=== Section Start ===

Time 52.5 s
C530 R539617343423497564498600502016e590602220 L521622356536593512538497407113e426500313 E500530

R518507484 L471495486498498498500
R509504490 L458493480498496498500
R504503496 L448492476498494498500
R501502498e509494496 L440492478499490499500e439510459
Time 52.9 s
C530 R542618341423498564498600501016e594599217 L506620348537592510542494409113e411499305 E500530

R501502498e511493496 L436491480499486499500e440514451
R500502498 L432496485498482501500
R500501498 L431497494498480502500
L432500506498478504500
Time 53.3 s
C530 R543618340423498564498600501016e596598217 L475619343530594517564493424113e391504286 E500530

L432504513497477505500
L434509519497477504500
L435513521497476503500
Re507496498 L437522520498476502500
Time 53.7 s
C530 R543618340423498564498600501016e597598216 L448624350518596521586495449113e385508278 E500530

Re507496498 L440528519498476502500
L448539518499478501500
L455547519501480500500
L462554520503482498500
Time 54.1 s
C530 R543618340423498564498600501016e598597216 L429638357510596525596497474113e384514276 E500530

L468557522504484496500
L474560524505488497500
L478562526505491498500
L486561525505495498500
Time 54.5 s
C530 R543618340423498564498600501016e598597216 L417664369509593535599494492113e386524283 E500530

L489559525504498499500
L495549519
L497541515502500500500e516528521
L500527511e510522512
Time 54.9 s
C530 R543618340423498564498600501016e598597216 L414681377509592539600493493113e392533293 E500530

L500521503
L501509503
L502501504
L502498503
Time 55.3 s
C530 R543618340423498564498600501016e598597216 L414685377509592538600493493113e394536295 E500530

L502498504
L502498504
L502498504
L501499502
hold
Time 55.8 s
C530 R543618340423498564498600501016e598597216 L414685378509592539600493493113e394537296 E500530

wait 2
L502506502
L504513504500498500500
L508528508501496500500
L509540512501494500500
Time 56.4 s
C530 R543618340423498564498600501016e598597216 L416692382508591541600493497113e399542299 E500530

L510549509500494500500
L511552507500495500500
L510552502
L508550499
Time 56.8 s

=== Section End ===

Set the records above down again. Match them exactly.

Time 52.5 s
C530 R539617343423497564498600502016e590602220 L521622356536593512538497407113e426500313 E500530

R518507484 L471495486498498498500
R509504490 L458493480498496498500
R504503496 L448492476498494498500
R501502498e509494496 L440492478499490499500e439510459
Time 52.9 s
C530 R542618341423498564498600501016e594599217 L506620348537592510542494409113e411499305 E500530

R501502498e511493496 L436491480499486499500e440514451
R500502498 L432496485498482501500
R500501498 L431497494498480502500
L432500506498478504500
Time 53.3 s
C530 R543618340423498564498600501016e596598217 L475619343530594517564493424113e391504286 E500530

L432504513497477505500
L434509519497477504500
L435513521497476503500
Re507496498 L437522520498476502500
Time 53.7 s
C530 R543618340423498564498600501016e597598216 L448624350518596521586495449113e385508278 E500530

Re507496498 L440528519498476502500
L448539518499478501500
L455547519501480500500
L462554520503482498500
Time 54.1 s
C530 R543618340423498564498600501016e598597216 L429638357510596525596497474113e384514276 E500530

L468557522504484496500
L474560524505488497500
L478562526505491498500
L486561525505495498500
Time 54.5 s
C530 R543618340423498564498600501016e598597216 L417664369509593535599494492113e386524283 E500530

L489559525504498499500
L495549519
L497541515502500500500e516528521
L500527511e510522512
Time 54.9 s
C530 R543618340423498564498600501016e598597216 L414681377509592539600493493113e392533293 E500530

L500521503
L501509503
L502501504
L502498503
Time 55.3 s
C530 R543618340423498564498600501016e598597216 L414685377509592538600493493113e394536295 E500530

L502498504
L502498504
L502498504
L501499502
hold
Time 55.8 s
C530 R543618340423498564498600501016e598597216 L414685378509592539600493493113e394537296 E500530

wait 2
L502506502
L504513504500498500500
L508528508501496500500
L509540512501494500500
Time 56.4 s
C530 R543618340423498564498600501016e598597216 L416692382508591541600493497113e399542299 E500530

L510549509500494500500
L511552507500495500500
L510552502
L508550499
Time 56.8 s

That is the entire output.